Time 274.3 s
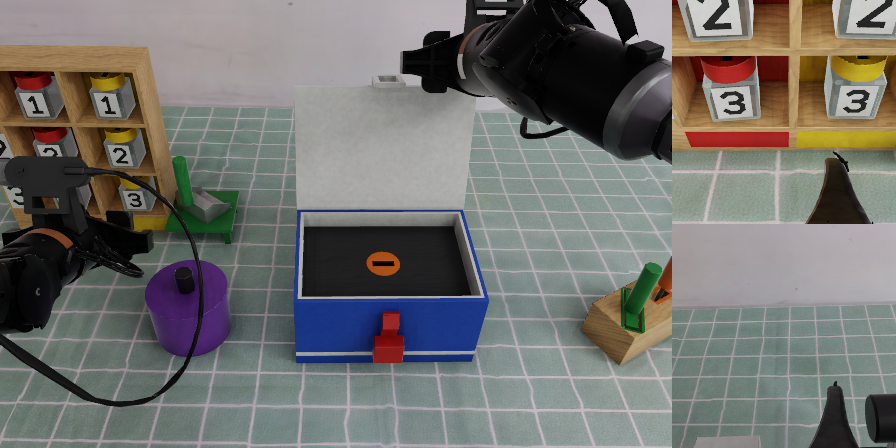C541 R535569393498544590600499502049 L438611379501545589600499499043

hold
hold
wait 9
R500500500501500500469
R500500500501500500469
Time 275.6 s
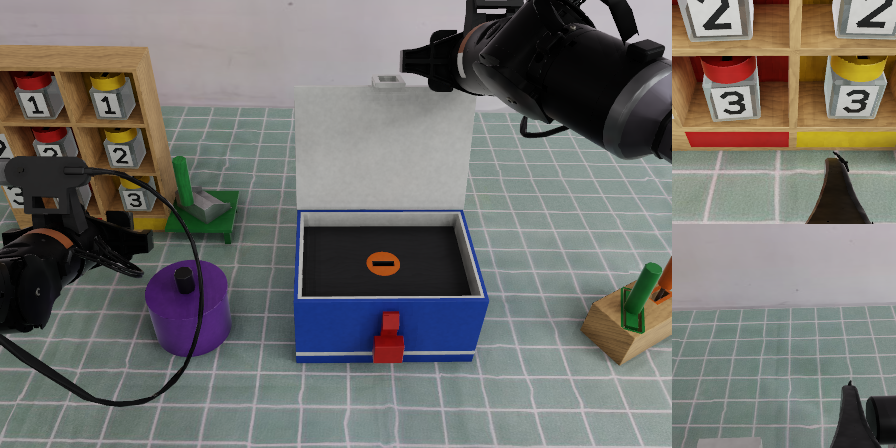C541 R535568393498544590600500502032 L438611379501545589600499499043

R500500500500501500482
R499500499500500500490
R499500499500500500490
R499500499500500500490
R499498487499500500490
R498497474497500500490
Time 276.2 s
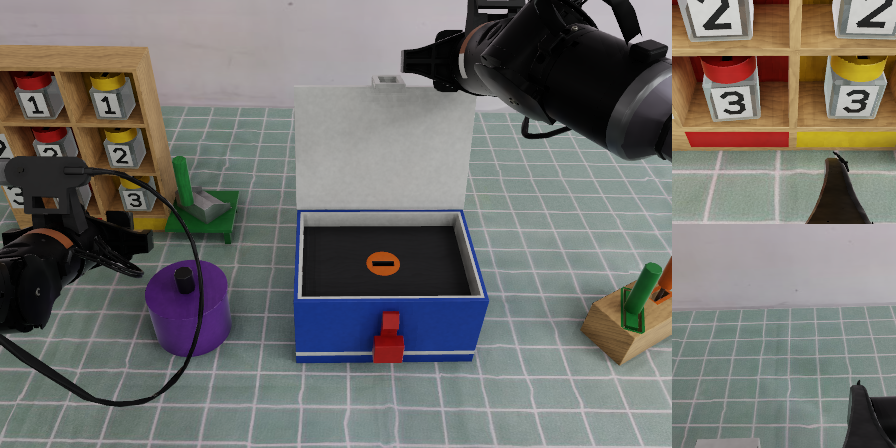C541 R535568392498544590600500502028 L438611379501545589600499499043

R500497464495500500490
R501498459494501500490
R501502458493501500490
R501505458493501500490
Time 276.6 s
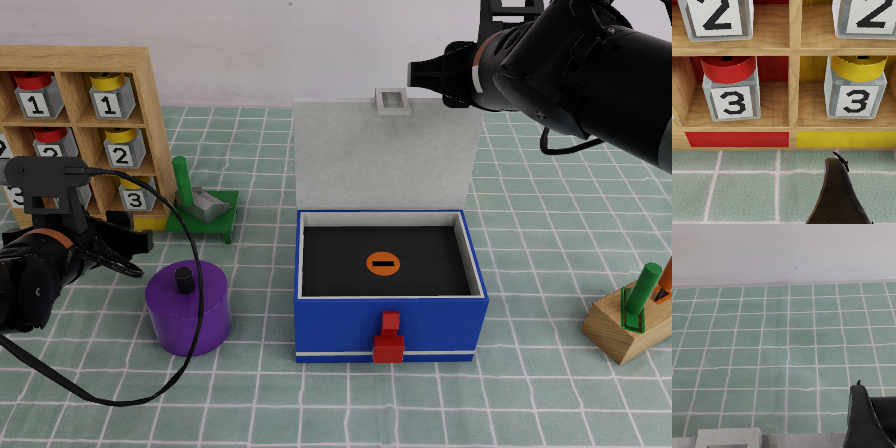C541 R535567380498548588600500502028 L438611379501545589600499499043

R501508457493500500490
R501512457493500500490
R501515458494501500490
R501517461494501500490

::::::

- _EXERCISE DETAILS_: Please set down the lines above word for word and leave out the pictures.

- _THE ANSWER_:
Time 274.3 s
C541 R535569393498544590600499502049 L438611379501545589600499499043

hold
hold
wait 9
R500500500501500500469
R500500500501500500469
Time 275.6 s
C541 R535568393498544590600500502032 L438611379501545589600499499043

R500500500500501500482
R499500499500500500490
R499500499500500500490
R499500499500500500490
R499498487499500500490
R498497474497500500490
Time 276.2 s
C541 R535568392498544590600500502028 L438611379501545589600499499043

R500497464495500500490
R501498459494501500490
R501502458493501500490
R501505458493501500490
Time 276.6 s
C541 R535567380498548588600500502028 L438611379501545589600499499043

R501508457493500500490
R501512457493500500490
R501515458494501500490
R501517461494501500490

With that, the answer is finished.